Now we have finished configuring the PageArea template, so we can open the template by clicking the Open button. A PageArea template does not navigate to a new webpage, but limits all selections to a specific area of a webpage. When you open a PageArea template, the page area is colored light green in the web browser.

Step 4 - Extracting Content in the PageArea Template

We will extract all the company names in the search results. We are inside a PageArea list template that selects all search result rows, so all the selections made in one row will be applied automatically to all the other rows in the search results. Follow these steps to configure the project to extract the company names:

  1. Click on the company name in the first row. The company name in all the other rows will be selected automatically.
  2. Click the New button or right-click and select New Content from the context menu.
  3. The title is a link, so Visual Web Ripper automatically sets the content type to Link, but we want to extract the text so we change the content type to Element.

 

Step 5 - Navigating to the Detail Pages

We are still within the PageArea template and we have configured the project to extract the company title content. We also want to extract some content that is available only once we click the company links and view the company detail pages.

Follow these steps to add a link template that navigates to the detail pages:

  1. Click on the Template tab in the Captured Elements window. This ensures we are working on templates and not content elements.
  2. Click on the company title in the first search result row. We are inside a PageArea list template that selects all the search result rows, so all selections made in one row are applied automatically to all rows in the search results.
  3. Click the New button or right-click and select  New Template from the context menu.
  4. Make sure the template type is set to Link and not PageArea .
  5. Sometimes the Start New Web Browser option is useful when you want to follow a list of links. Normally, Visual Web Ripper follows a link and processes the next page before moving back to the previous page in order to follow the next link in the list. If you activate the Start New Web Browser option, Visual Web Ripper will open the link in a new web browser, so it does not have to move back to the previous webpage in order to follow the next link. This saves time, making your data extraction project run more quickly.

 

We have finished configuring the link template for the detail pages, so we can open the link template by clicking the Open button. The web browser navigates to the first company link in the list. If you want to open a different company link, you can simply select the link in the web browser before clicking the Open button.

Step 5 - Extracting Content From the Detail Pages

Now we are on a company detail page and we want to configure the project to extract some content from this webpage. The detail page has two information tabs About Us and Product and Services. The information behind each tab is always on the webpage, but the webpage hides and shows information depending on the information tab you select. Clicking on a tab does not trigger a new page load or an AJAX action, so we don't need a Link template to handle the tabs. Visual Web Ripper does not care if content is visible or hidden. It can extract hidden content just as well as visible content, so we can simply click on the tab displaying the information we are interested in, and start marking the content we want to extract.

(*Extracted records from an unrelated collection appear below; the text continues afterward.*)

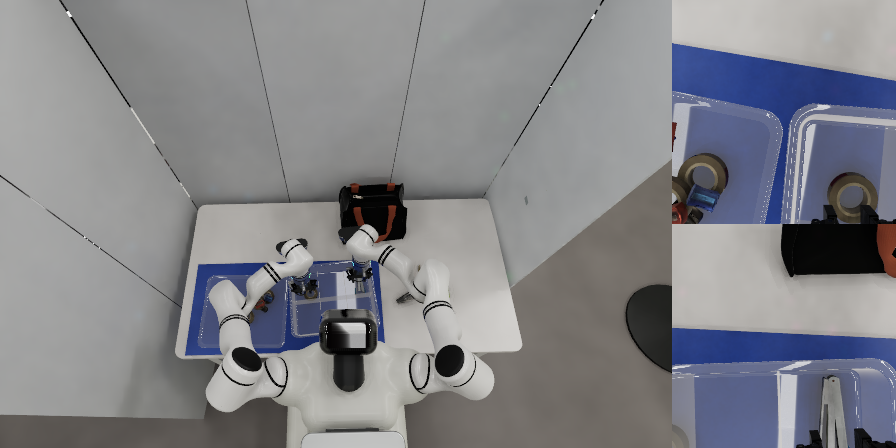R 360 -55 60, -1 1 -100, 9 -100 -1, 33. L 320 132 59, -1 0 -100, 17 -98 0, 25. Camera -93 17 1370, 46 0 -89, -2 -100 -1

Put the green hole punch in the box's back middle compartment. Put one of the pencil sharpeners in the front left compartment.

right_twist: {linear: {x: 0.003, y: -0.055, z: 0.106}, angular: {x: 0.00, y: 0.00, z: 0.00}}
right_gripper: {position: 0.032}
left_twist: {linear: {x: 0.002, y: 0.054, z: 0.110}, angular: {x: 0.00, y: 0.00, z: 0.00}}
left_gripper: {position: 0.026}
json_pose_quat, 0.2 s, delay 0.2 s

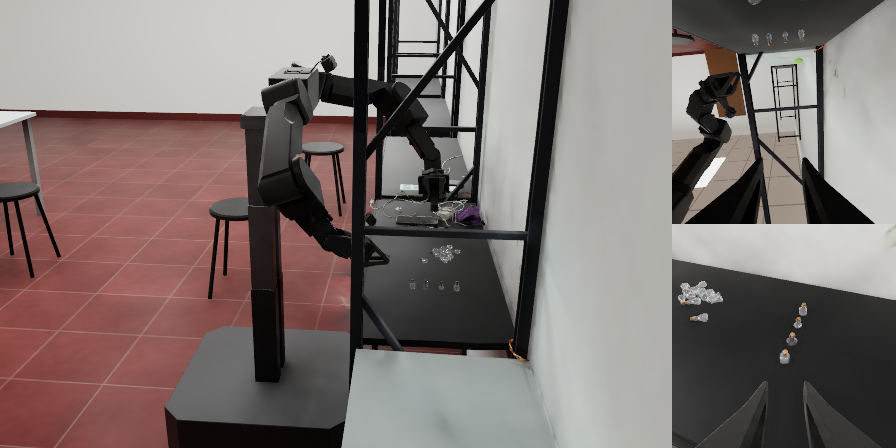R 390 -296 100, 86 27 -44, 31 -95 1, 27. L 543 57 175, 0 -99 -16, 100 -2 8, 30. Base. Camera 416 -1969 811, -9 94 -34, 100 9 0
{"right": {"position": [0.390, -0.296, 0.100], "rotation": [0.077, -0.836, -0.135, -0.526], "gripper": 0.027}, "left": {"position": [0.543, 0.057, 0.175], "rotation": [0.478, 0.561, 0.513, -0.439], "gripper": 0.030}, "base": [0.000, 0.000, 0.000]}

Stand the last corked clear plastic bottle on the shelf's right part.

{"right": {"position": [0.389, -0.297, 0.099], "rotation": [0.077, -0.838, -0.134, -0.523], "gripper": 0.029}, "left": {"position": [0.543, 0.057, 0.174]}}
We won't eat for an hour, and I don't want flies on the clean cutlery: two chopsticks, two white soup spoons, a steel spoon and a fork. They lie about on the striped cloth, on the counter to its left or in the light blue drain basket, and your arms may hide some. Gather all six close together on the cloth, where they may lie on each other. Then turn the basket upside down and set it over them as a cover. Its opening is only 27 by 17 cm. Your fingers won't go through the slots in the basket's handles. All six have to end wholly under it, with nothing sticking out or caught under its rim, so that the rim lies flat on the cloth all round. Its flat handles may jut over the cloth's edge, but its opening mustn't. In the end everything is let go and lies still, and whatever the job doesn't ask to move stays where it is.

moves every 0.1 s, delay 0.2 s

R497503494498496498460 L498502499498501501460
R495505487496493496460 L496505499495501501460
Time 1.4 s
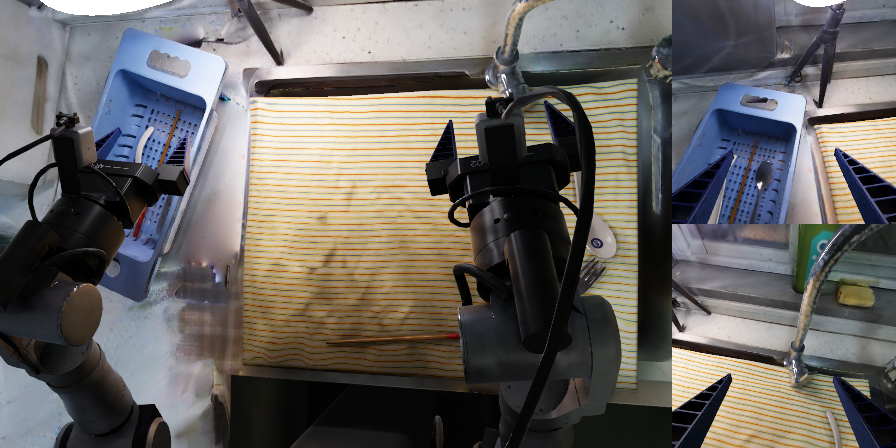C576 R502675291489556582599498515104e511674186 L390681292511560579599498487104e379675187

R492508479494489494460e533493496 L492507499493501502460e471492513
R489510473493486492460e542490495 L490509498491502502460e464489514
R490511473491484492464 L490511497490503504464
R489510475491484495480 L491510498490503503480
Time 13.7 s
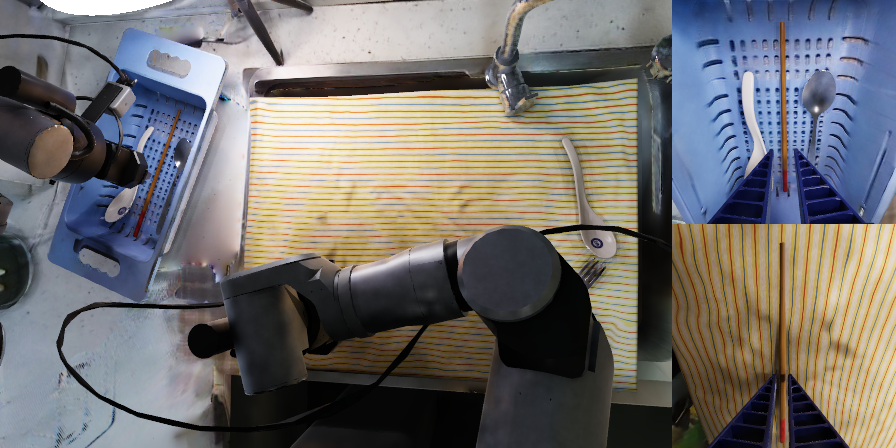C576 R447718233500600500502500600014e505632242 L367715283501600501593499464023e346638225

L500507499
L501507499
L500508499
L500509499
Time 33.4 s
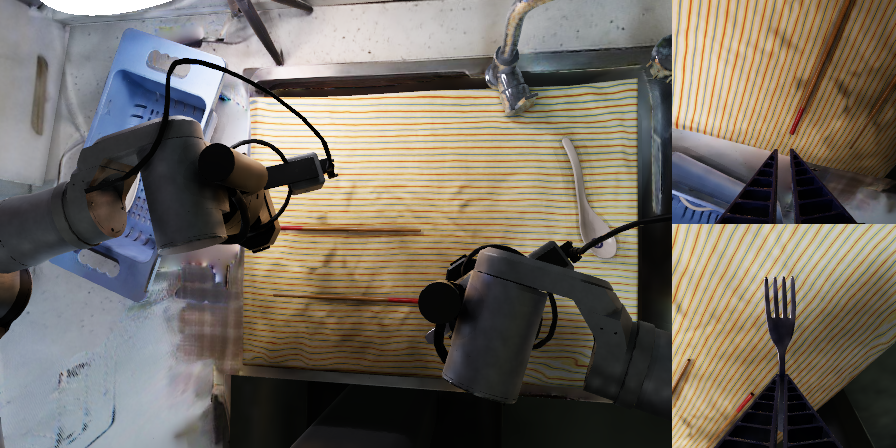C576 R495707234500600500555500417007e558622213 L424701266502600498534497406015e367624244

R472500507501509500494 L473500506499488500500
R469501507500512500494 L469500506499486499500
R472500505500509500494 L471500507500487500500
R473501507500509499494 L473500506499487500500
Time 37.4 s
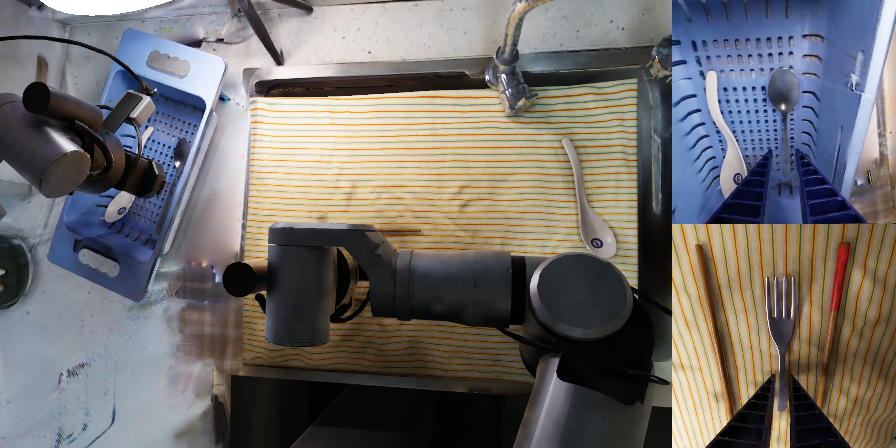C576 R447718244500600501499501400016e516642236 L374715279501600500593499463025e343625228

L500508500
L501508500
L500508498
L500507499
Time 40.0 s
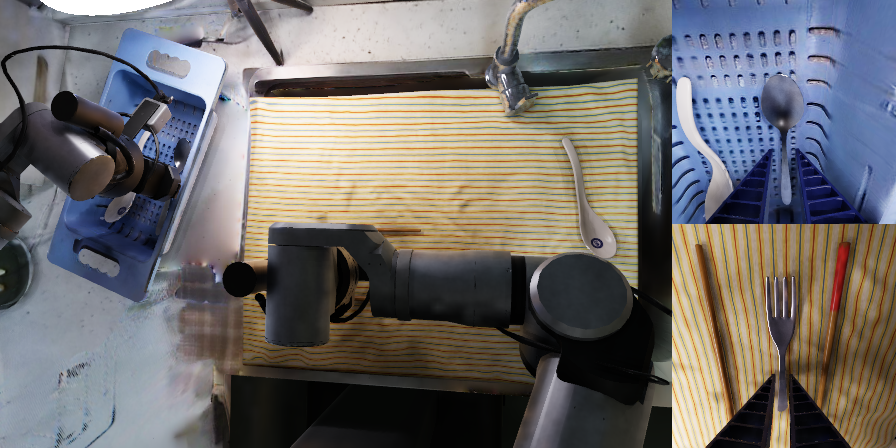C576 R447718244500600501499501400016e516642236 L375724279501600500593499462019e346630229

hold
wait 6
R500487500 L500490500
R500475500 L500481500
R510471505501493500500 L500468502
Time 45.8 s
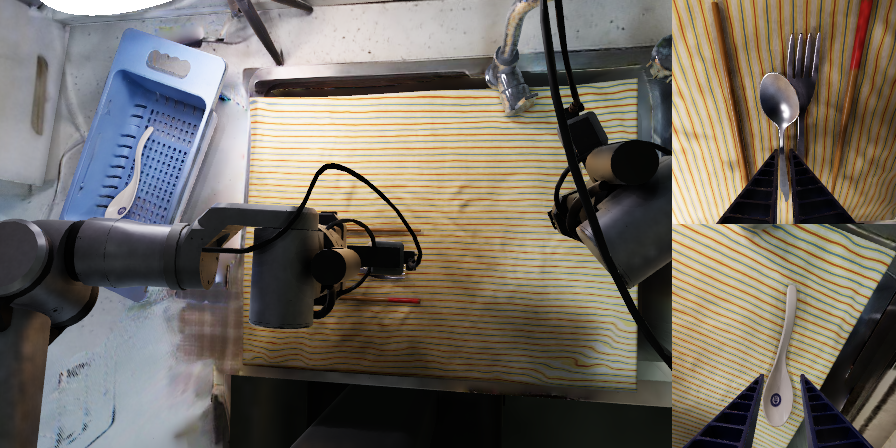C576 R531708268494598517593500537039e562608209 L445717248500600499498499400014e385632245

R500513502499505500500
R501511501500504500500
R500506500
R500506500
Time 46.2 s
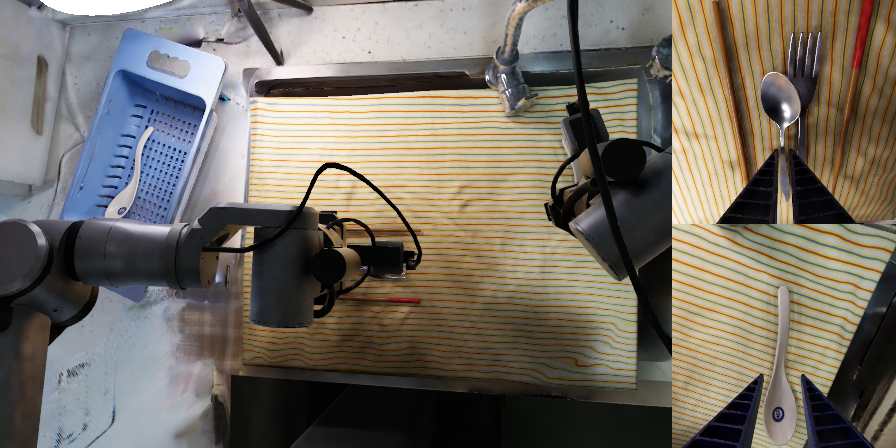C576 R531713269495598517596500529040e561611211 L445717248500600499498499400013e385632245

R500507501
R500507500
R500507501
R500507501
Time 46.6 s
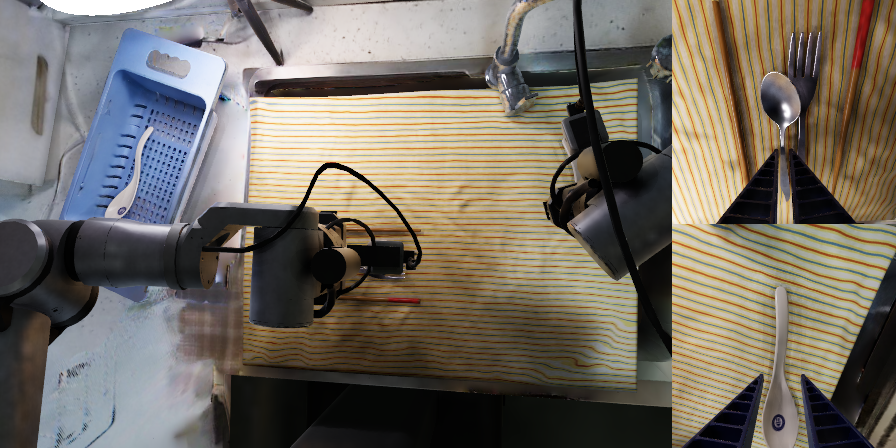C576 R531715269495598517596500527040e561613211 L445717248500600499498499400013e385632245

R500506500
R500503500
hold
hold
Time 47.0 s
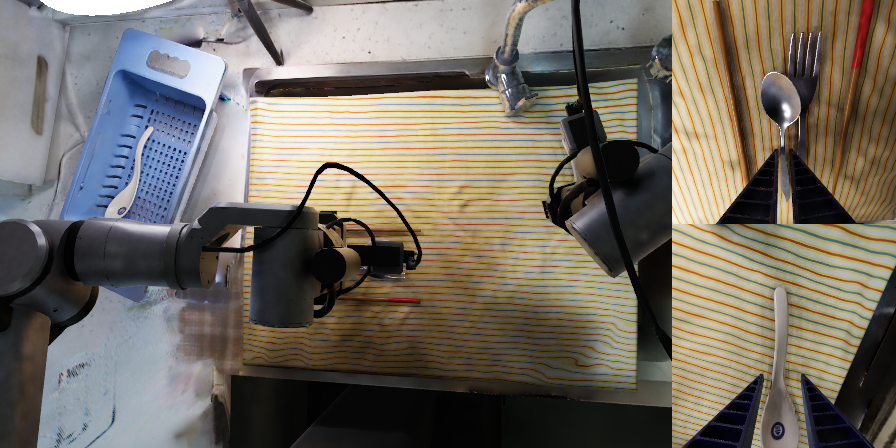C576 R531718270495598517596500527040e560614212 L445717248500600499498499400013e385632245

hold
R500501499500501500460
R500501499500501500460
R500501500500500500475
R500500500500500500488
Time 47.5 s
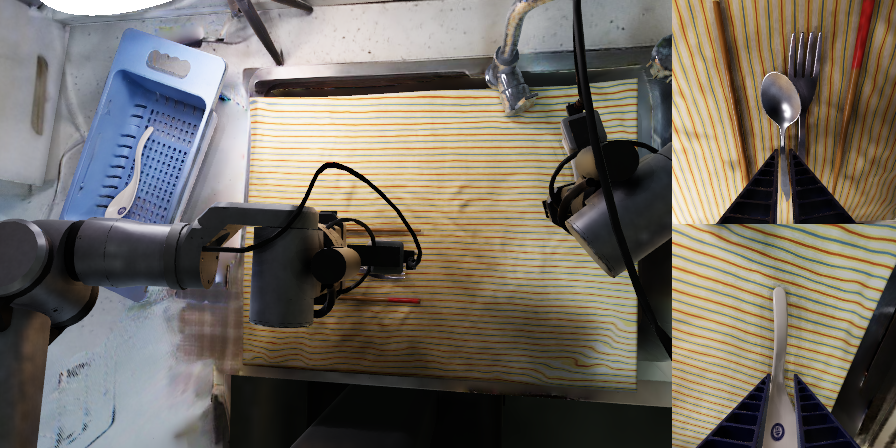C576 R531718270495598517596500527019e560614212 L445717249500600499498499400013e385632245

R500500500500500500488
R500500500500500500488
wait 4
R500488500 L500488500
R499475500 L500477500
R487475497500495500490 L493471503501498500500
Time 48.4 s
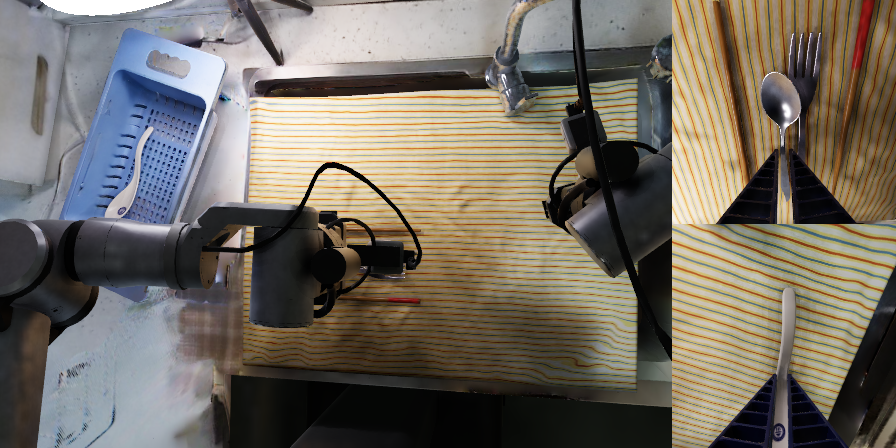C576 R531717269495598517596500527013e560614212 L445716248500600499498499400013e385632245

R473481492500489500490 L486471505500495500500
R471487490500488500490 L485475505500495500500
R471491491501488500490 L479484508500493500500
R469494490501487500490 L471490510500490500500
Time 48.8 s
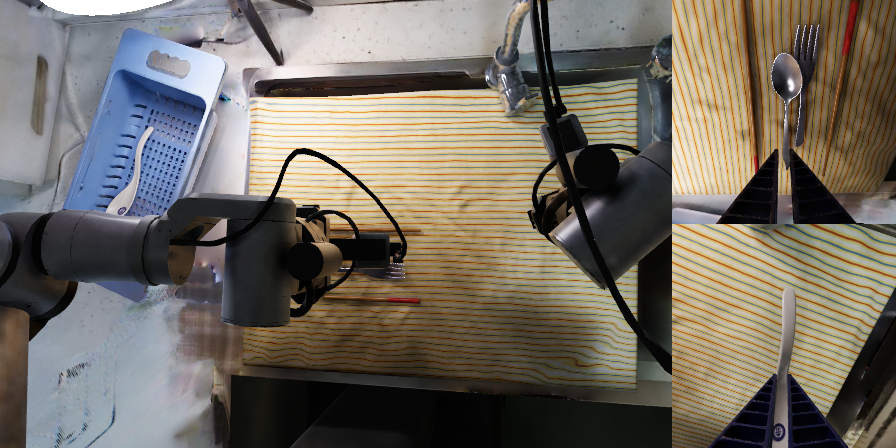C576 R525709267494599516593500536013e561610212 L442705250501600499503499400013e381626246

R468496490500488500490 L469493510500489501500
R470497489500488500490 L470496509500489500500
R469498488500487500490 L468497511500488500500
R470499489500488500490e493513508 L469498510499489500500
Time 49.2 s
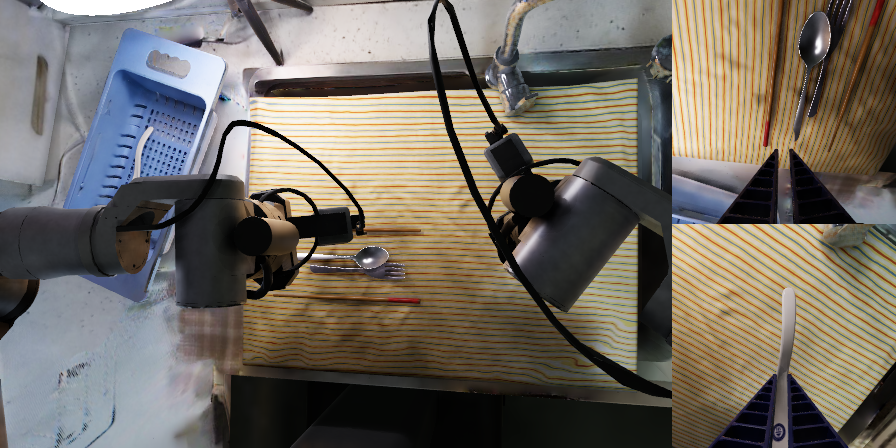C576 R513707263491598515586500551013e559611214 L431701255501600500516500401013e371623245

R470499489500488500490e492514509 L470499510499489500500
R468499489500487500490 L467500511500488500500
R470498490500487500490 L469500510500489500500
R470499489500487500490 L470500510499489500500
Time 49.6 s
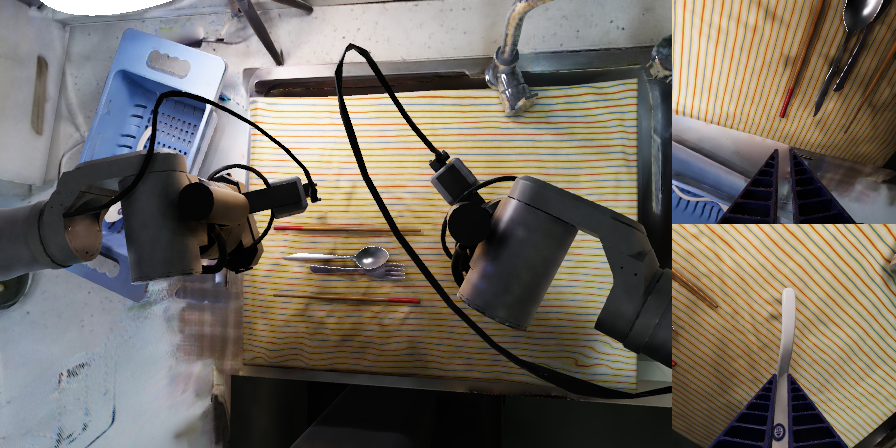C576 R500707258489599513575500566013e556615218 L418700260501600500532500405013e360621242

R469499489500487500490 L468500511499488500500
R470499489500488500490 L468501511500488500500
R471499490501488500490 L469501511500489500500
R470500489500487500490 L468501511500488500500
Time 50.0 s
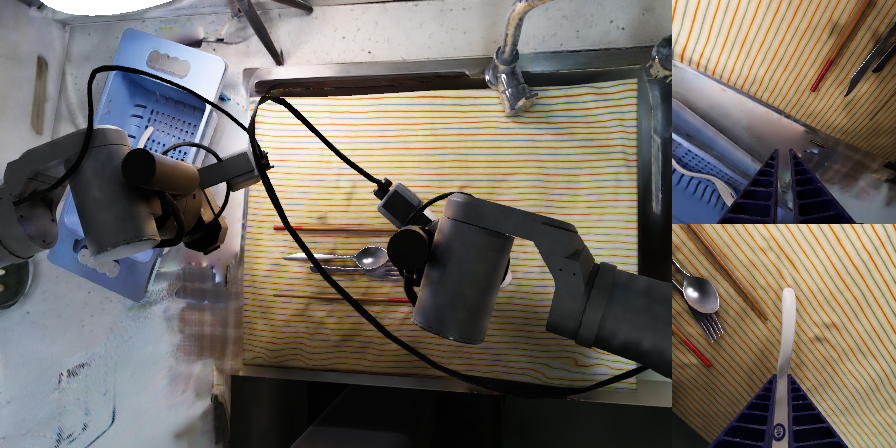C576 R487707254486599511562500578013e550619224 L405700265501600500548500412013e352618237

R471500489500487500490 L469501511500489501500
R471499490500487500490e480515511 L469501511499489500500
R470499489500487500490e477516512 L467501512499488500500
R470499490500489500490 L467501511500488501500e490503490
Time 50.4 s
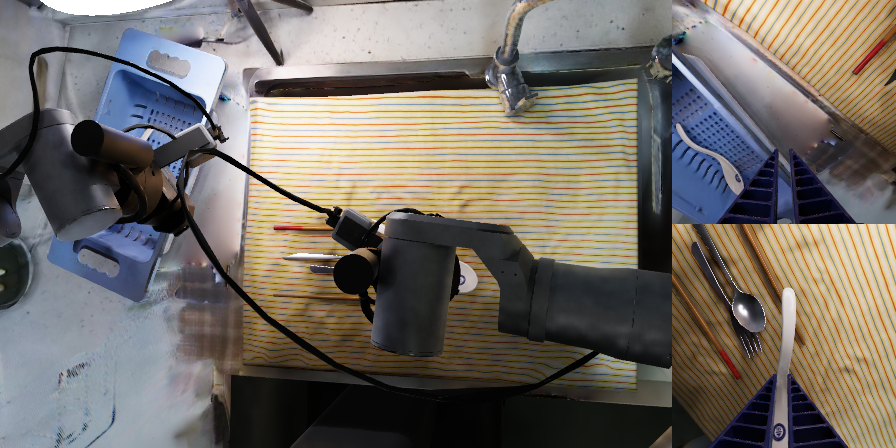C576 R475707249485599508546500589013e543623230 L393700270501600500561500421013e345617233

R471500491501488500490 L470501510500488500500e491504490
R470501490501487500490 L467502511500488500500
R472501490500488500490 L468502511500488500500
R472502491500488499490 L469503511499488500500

The Product and Services tab shows a table that contains information about the hotel. We want to extract the hotel rating. All the hotels in the search results have different information displaying in the table; for one hotel the first table row may contain the hotel rating, but for another hotel the first row may contain completely different information, such as amenities. Simply extracting the content of the first row will not always provide the hotel rating. We want to always obtain the hotel rating, or nothing if a rating is not listed for a hotel.

Follow these steps to use a Text Filter when extracting the hotel rating content:

  1. Make sure you are on a detail page that has a hotel rating. If the hotel rating is not displayed for the first hotel in the search results, go back to the previous template, select a different hotel, and then open the link template again.
  2. Select the hotel rating in the web browser.
  3. Right-click on the Rating text, select Filter, and then select  Must Have Text Rating from the context menu.
  4. Click the New button or right-click and select  New Content from the context menu.

 

Step 6 - Following All Links in the Page Navigation

The search result page shows only 40 companies per page, so the entire search results are spread over multiple pages. We want to extract data for all the companies on all the search result pages. The website uses a page navigation bar to allow users to navigate between search result pages.

We will add a PageNavigation template that will use the Next Page link in the webpage navigation bar to find all the pages in the search results.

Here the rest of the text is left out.